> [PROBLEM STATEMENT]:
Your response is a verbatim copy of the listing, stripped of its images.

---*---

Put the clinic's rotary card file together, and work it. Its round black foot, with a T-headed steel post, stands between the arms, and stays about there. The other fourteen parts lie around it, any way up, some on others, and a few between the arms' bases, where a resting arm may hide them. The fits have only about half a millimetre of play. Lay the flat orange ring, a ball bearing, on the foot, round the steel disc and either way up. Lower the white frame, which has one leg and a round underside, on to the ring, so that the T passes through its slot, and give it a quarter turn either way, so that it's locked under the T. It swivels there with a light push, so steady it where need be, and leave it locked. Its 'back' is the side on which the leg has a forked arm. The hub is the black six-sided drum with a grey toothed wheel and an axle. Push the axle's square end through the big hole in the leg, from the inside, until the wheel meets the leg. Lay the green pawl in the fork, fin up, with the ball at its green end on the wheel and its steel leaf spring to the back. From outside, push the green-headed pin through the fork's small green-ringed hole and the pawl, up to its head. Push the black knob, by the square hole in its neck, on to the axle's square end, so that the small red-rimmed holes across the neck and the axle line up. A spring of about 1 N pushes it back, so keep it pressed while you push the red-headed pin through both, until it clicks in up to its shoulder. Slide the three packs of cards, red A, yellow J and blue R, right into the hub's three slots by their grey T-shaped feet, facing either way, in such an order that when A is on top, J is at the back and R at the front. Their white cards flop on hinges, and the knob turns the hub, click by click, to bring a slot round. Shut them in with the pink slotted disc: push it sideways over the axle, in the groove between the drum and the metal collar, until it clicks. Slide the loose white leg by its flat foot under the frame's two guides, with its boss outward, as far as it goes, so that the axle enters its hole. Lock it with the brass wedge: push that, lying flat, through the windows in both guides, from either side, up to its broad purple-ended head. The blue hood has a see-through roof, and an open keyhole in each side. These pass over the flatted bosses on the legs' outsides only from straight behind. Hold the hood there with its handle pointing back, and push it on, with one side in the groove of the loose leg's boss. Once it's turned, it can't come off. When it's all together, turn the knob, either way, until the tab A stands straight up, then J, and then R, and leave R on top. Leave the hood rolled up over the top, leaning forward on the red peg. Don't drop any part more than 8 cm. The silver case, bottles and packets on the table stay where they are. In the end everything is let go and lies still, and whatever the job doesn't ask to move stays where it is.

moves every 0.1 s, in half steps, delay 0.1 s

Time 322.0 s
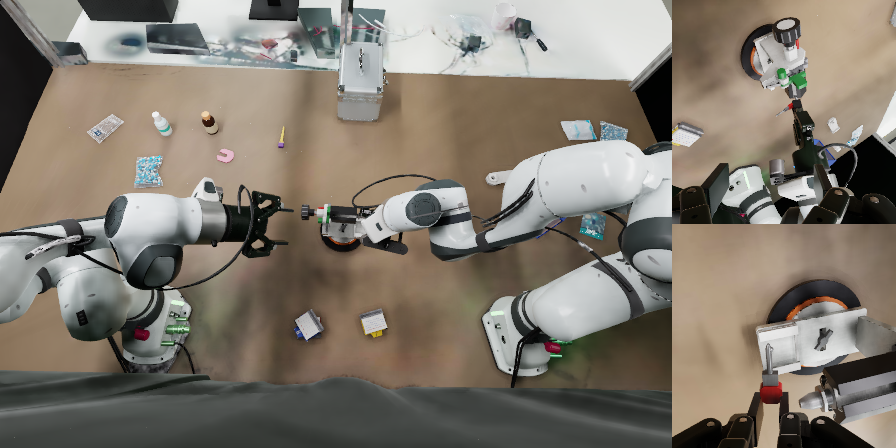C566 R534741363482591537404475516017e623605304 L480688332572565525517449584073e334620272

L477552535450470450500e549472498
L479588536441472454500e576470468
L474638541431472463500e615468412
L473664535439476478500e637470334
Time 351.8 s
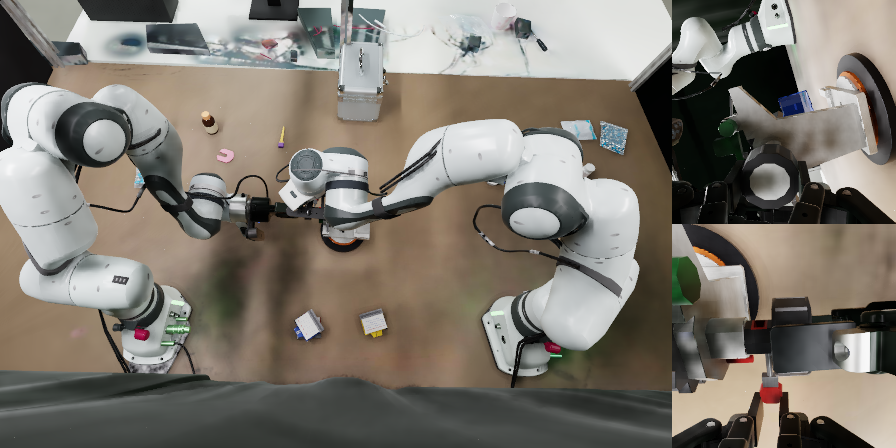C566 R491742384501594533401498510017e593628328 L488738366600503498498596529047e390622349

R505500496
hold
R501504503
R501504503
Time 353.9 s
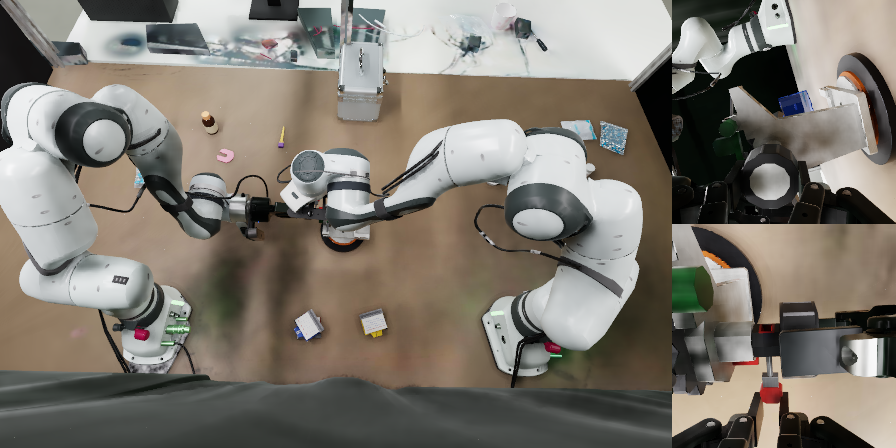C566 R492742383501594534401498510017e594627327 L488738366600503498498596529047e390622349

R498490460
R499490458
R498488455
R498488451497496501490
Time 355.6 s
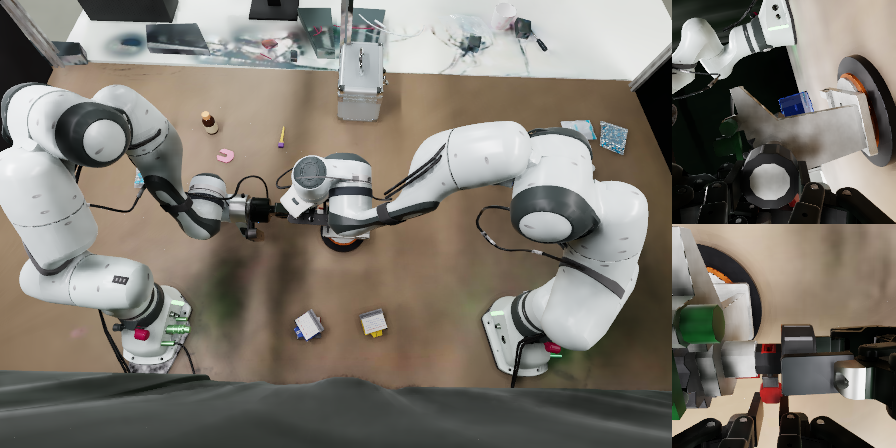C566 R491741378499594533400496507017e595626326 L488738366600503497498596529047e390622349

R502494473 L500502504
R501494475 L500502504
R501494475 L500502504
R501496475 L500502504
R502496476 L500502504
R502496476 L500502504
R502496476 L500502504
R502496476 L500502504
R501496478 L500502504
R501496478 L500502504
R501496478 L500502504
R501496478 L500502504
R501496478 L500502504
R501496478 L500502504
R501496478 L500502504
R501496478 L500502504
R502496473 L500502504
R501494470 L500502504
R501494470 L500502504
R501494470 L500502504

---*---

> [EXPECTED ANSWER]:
Put the clinic's rotary card file together, and work it. Its round black foot, with a T-headed steel post, stands between the arms, and stays about there. The other fourteen parts lie around it, any way up, some on others, and a few between the arms' bases, where a resting arm may hide them. The fits have only about half a millimetre of play. Lay the flat orange ring, a ball bearing, on the foot, round the steel disc and either way up. Lower the white frame, which has one leg and a round underside, on to the ring, so that the T passes through its slot, and give it a quarter turn either way, so that it's locked under the T. It swivels there with a light push, so steady it where need be, and leave it locked. Its 'back' is the side on which the leg has a forked arm. The hub is the black six-sided drum with a grey toothed wheel and an axle. Push the axle's square end through the big hole in the leg, from the inside, until the wheel meets the leg. Lay the green pawl in the fork, fin up, with the ball at its green end on the wheel and its steel leaf spring to the back. From outside, push the green-headed pin through the fork's small green-ringed hole and the pawl, up to its head. Push the black knob, by the square hole in its neck, on to the axle's square end, so that the small red-rimmed holes across the neck and the axle line up. A spring of about 1 N pushes it back, so keep it pressed while you push the red-headed pin through both, until it clicks in up to its shoulder. Slide the three packs of cards, red A, yellow J and blue R, right into the hub's three slots by their grey T-shaped feet, facing either way, in such an order that when A is on top, J is at the back and R at the front. Their white cards flop on hinges, and the knob turns the hub, click by click, to bring a slot round. Shut them in with the pink slotted disc: push it sideways over the axle, in the groove between the drum and the metal collar, until it clicks. Slide the loose white leg by its flat foot under the frame's two guides, with its boss outward, as far as it goes, so that the axle enters its hole. Lock it with the brass wedge: push that, lying flat, through the windows in both guides, from either side, up to its broad purple-ended head. The blue hood has a see-through roof, and an open keyhole in each side. These pass over the flatted bosses on the legs' outsides only from straight behind. Hold the hood there with its handle pointing back, and push it on, with one side in the groove of the loose leg's boss. Once it's turned, it can't come off. When it's all together, turn the knob, either way, until the tab A stands straight up, then J, and then R, and leave R on top. Leave the hood rolled up over the top, leaning forward on the red peg. Don't drop any part more than 8 cm. The silver case, bottles and packets on the table stay where they are. In the end everything is let go and lies still, and whatever the job doesn't ask to move stays where it is.

moves every 0.1 s, in half steps, delay 0.1 s

Time 322.0 s
C566 R534741363482591537404475516017e623605304 L480688332572565525517449584073e334620272

L477552535450470450500e549472498
L479588536441472454500e576470468
L474638541431472463500e615468412
L473664535439476478500e637470334
Time 351.8 s
C566 R491742384501594533401498510017e593628328 L488738366600503498498596529047e390622349

R505500496
hold
R501504503
R501504503
Time 353.9 s
C566 R492742383501594534401498510017e594627327 L488738366600503498498596529047e390622349

R498490460
R499490458
R498488455
R498488451497496501490
Time 355.6 s
C566 R491741378499594533400496507017e595626326 L488738366600503497498596529047e390622349

R502494473 L500502504
R501494475 L500502504
R501494475 L500502504
R501496475 L500502504
R502496476 L500502504
R502496476 L500502504
R502496476 L500502504
R502496476 L500502504
R501496478 L500502504
R501496478 L500502504
R501496478 L500502504
R501496478 L500502504
R501496478 L500502504
R501496478 L500502504
R501496478 L500502504
R501496478 L500502504
R502496473 L500502504
R501494470 L500502504
R501494470 L500502504
R501494470 L500502504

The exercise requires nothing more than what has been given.